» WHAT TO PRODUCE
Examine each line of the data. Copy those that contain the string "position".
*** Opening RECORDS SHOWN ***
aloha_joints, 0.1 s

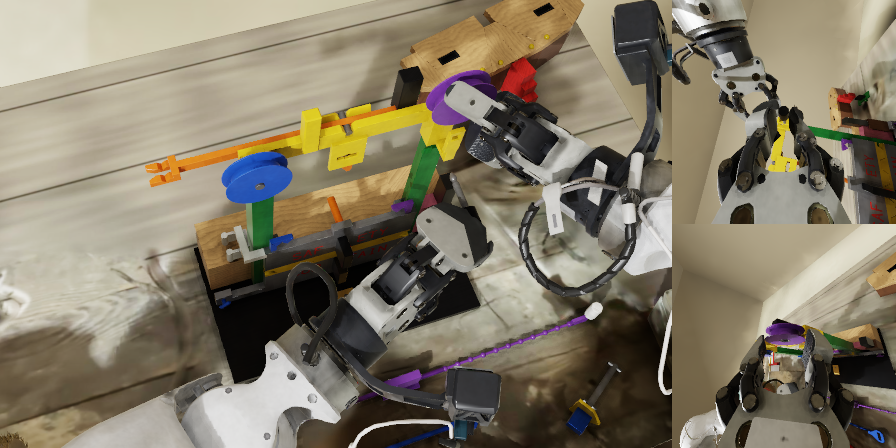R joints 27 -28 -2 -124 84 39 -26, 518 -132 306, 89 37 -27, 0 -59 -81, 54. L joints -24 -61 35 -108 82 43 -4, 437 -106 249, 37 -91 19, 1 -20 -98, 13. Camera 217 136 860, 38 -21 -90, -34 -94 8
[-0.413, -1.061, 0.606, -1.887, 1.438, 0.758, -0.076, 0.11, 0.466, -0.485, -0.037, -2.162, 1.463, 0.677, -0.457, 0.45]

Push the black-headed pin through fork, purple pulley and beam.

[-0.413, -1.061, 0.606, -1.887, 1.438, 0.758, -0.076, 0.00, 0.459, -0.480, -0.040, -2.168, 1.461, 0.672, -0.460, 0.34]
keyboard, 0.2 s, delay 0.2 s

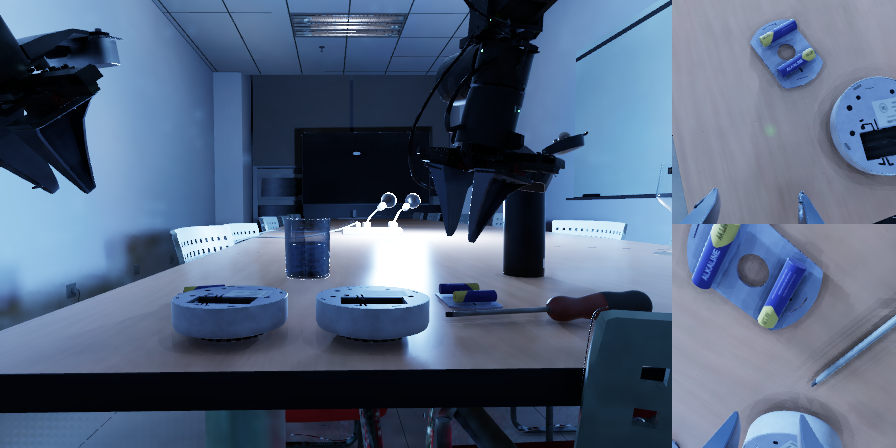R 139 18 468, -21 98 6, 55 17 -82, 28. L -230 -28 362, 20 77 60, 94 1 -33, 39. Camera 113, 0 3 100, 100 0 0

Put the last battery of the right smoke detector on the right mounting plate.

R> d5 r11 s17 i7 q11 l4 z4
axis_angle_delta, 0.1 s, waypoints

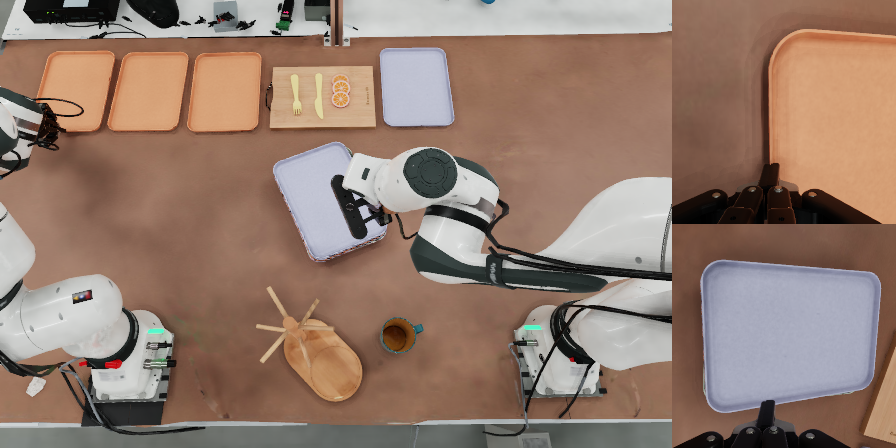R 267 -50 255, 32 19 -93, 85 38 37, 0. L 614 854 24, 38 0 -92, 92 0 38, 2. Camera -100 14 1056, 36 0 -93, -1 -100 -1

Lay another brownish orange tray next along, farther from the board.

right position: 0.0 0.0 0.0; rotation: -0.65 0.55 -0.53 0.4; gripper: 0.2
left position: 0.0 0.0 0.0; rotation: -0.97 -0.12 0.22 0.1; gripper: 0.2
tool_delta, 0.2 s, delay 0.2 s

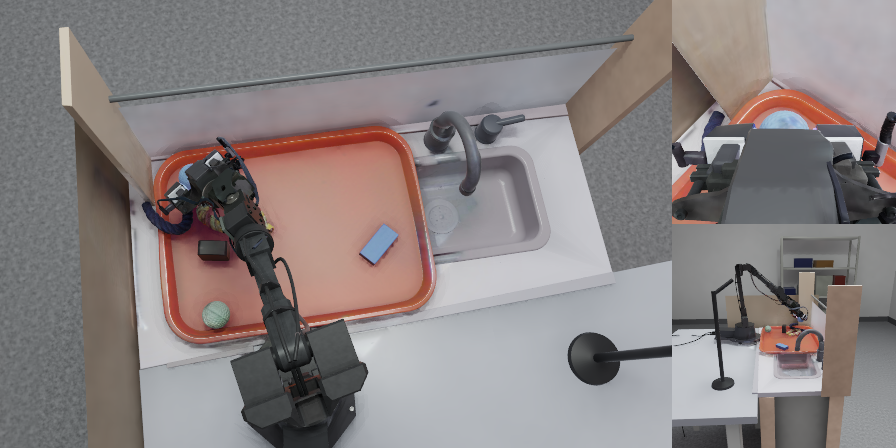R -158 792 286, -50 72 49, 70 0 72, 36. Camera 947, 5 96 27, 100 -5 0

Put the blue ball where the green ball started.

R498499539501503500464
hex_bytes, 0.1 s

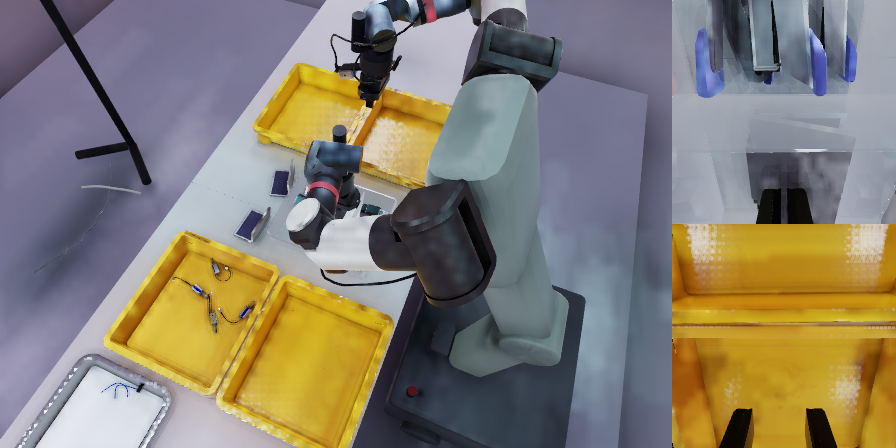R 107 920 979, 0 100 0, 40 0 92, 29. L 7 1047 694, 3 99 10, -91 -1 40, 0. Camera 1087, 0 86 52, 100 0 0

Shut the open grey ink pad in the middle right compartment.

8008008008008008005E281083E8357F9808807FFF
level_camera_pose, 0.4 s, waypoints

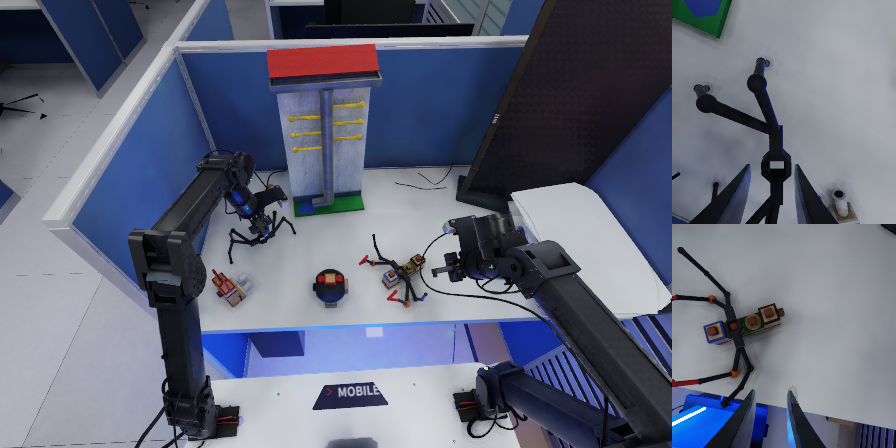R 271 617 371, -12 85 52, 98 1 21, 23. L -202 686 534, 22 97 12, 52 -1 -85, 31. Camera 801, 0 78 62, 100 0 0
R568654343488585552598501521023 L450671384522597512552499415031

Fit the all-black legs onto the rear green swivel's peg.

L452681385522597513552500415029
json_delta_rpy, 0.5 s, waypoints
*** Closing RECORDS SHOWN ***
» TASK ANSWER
right position: 0.0 0.0 0.0; rotation: -0.65 0.55 -0.53 0.4; gripper: 0.2
left position: 0.0 0.0 0.0; rotation: -0.97 -0.12 0.22 0.1; gripper: 0.2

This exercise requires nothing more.